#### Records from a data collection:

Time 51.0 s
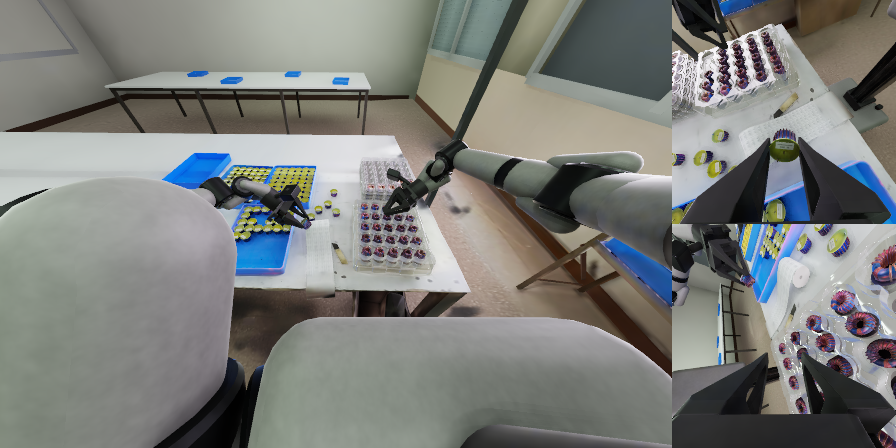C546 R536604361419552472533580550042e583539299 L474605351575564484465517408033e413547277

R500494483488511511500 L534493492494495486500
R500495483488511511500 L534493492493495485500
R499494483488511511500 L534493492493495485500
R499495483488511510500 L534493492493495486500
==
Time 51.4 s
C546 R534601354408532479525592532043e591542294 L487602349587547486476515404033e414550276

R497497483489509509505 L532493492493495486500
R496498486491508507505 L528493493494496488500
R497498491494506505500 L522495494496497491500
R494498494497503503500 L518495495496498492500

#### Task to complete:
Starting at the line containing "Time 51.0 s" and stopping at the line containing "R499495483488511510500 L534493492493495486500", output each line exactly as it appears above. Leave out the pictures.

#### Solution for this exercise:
Time 51.0 s
C546 R536604361419552472533580550042e583539299 L474605351575564484465517408033e413547277

R500494483488511511500 L534493492494495486500
R500495483488511511500 L534493492493495485500
R499494483488511511500 L534493492493495485500
R499495483488511510500 L534493492493495486500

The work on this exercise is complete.